Diversified insurance group, Zimre Holdings Limited (ZHL)’s profit for the year to December 31, 2020 doubled to $0,9 billion on account of the strong top-line business growth in some business units in the region.
Chairman Mr Ben Kumalo attributed the growth to investment portfolio fair valuations following the change of the functional currency in Zimbabwe.
The period experienced challenges emanating from Covid-19 impacts on businesses, but the group put in place strategies for survival such as optimisation of technology.
“The outbreak of the Covid-19 pandemic forced the group to invest in and accelerate the digitalisation strategy, improve customer supply chains, augment existing internal and external communication as physical interactions were restricted.
“Business continuity plans implemented during the lockdowns ensured the continuous flow of business in all operating units.
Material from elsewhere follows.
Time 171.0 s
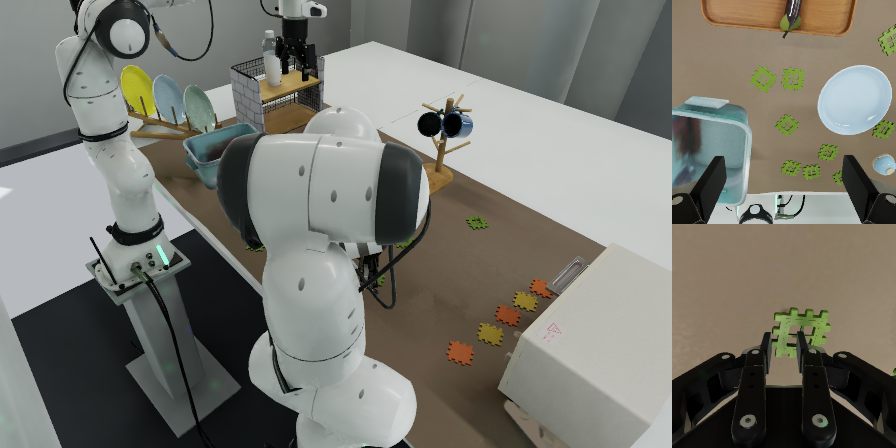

Demand for insurance and rental space remained buoyant notwithstanding trends in the rationalisation of space by tenants as most business was conducted from home during the lockdowns.
“There was a slowdown in property sales and increased pressure on occupancies on leased premises.
“The onset of hyperinflation in Zimbabwe resulted in the need to constantly review sums insured by policyholders and a spike in the cost of insurance claims and operating costs.
“The tight liquidity situation in Zimbabwe slowed down premium and rental collection thereby impacting investment portfolio growth,” said Mr Kumalo.
Total comprehensive income came in at $1,4 billion from $1,3 billion in 2019.
At $2,8 billion, total income was 11 percent above prior year.
The increase was mainly driven by the strong top-line growth in premium income in Mozambique and Botswana as the units consolidated their respective market positions, the growth in rental income with the coming on stream of property space with high rental yield and the upward reviews of rentals as well as property revaluation gains following the change of functional currency.
According to the group, regional operations contributed 57 percent in gross premium written (GPW) in 2020 compared to 64 percent in 2019.
“The contribution mix is underpinned by the clawback in the Zimbabwean operations and the continued beneficial hedging effects of the regional operations,”
said Mr Kumalo.
Total claims and expenses declined by 27 percent to $1,4 billion from $1,9 billion in the comparable year driven by an overall decline in operating expenses, acquisition costs and claims.
“In historical cost terms, there was an overall increase in claims and expenses due to exchange rate driven inflationary pressures experienced in the domestic economy.
“Management remains committed to keeping operating costs and technical expenses under control,”
said Mr Kumalo.
During the proud under review, positive cash flows were generated from most operations mainly on strong business growth momentum achieved, leasing of space to quality tenants, implementation of premium warranty policies in certain markets and strengthening of the effects of moderate improvements in credit control functions in most business units.
Overall, the group generated cash of $4,8 billion from operations which was 336 percent up from the comparative period in 2019.
Total assets rose 154 percent to $12,4 billion.
The group’s financial position remained sound mainly due to the revaluation of investment properties and other non-monetary assets.
During the year under review, Zimre Property Investments Limited ZPI delisted in November after ZHL had achieved a 100 percent shareholding in the company as the group sought to consolidate its operations, strengthen the balance sheet and streamline operational costs in the face of mounting economic challenges.
Fidelity Life Assurance of Zimbabwe Limited also became a subsidiary of ZHL with effect from December 4, 2020 following the successful acquisition of a 67 percent equity stake in the business.